Linux ECSs cannot be started or logged in to due to incorrect configurations. When you cannot log in to a Linux ECS using SSH or VNC, you can use a common method to modify the incorrect configurations of the system disk to restore the ECS or system. This section describes how to detach the system disk from a faulty Linux ECS and attach this disk to another Linux ECS as a data disk to rectify the fault.

Possible Cause

Table 1 lists the incorrect system configurations that may cause startup or access failures.

Table 1 Common incorrect system configurations

Type

Typical Problem

Incorrect configuration

The /etc/fstab file is lost or incorrectly configured.

The SELinux is incorrectly configured.

The /etc/security/limits.conf is incorrectly configured.

The configuration format of /etc/passwd is incorrect.

The configuration format of /etc/shadow is incorrect.

The configuration format of /etc/ssh/sshd_config is incorrect.

Unavailable file or directory

The /etc/ssh directory is deleted by mistake.

The /etc/security directory is deleted by mistake.

The /etc/passwd file is deleted by mistake.

The /etc/shadow file is deleted by mistake.

The /etc/ssh/sshd_config file is deleted by mistake.

Incorrect file permission

The permission for SSH private keys are excessive.

The permission for SSH public keys are excessive.

Incorrect kernel parameter configuration

The value of vm.nr_hugepages is set too large.

Procedure

  1. Prepare a normal ECS.

    Prepare an ECS that can be accessed. Its OS must be the same as that of the faulty ECS.

  2. Create a snapshot.

    Before performing operations on the system disk of a faulty ECS, you are advised to create a snapshot for the system disk of this ECS to prevent data loss. For details, see Creating an EVS Snapshot.

    1. Log in to the management console.
    2. Click and choose Compute > Elastic Cloud Server.
    3. On the ECS list page, locate a faulty ECS and click its name.
    4. On the displayed page, click the Disks tab.
    5. On the Disks tab, click Create Snapshot.
      Figure 1 Create Snapshot
    6. In the left navigation pane of the ECS console, choose Elastic Volume Service > Snapshots to check the snapshot status. If the Status is Available, the snapshot is created.
      Figure 2 Checking the snapshot status

  3. Detach the system disk of a faulty ECS.

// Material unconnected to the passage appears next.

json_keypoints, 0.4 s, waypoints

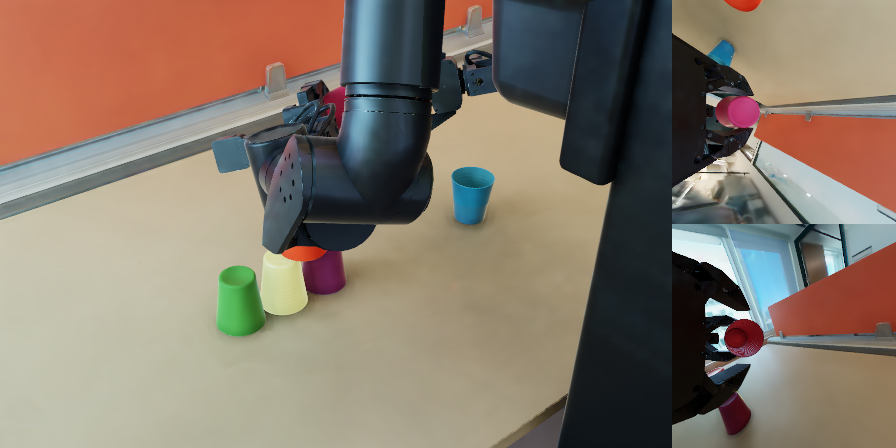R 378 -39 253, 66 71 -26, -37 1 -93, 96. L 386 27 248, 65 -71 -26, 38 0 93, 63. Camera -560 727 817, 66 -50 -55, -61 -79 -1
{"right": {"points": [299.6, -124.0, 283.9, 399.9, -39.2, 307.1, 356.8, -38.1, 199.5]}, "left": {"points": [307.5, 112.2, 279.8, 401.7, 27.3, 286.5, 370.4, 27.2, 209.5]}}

    After the snapshot is created, stop the faulty ECS and detach the system disk from this ECS. For details, see Detaching a System Disk.

  4. Attach the system disk of the faulty ECS as a data disk of a normal ECS.

    The procedure is as follows:

    1. Log in to the management console.
    2. Click and choose Compute > Elastic Cloud Server.
    3. On the ECS list page, locate a normal ECS and click its name.
    4. On the displayed page, click the Disks tab.
    5. On the Disks tab, click Attach Disk.
      Figure 3 Attach Disk
    6. In the displayed dialog box, select the system disk that has been detached from the faulty ECS in step 3, set Disk Attribute to Data disk, and click OK.
      Figure 4 Attaching a data disk
    7. Wait for a while. In the left navigation pane of the ECS console, choose Elastic Volume Service > Disks to check the disk status. When the disk status changes to In-use, the disk is attached to a normal ECS.
    8. After that, log in to the ECS using SSH or VNC and run the fdisk -l command. The command output shows that a new disk device /dev/vdb and new partition /dev/vdb1 are added to this ECS.
      Figure 5 Checking a new disk device
    9. Run the following command to attach the system disk of a faulty ECS to a normal ECS as a data disk:

      mount <Data disk partition> <Mount point>

      • Data disk partition: partition queried in step 4.h, for example, /dev/vdb1
      • Mount point: local directory of a normal ECS, for example, /mnt

      For example, if the data disk partition is /dev/vdb1 and the mount point is /mnt, run the following command:

      mount /dev/vdb1 /mnt

  5. Restore a data disk.

    You can restore the data disk of a normal ECS in the following four scenarios:

    Scenario 1: incorrect file configuration

    For example, to modify the incorrect configuration of the /etc/fstab file of a faulty ECS, perform the following steps:

    1. Run the following command to modify the /mnt/etc/fstab file on the data disk of a normal ECS:

      vim /mnt/etc/fstab

    2. After that, press Esc to exit insert mode and enter :wq to save the modification and exit.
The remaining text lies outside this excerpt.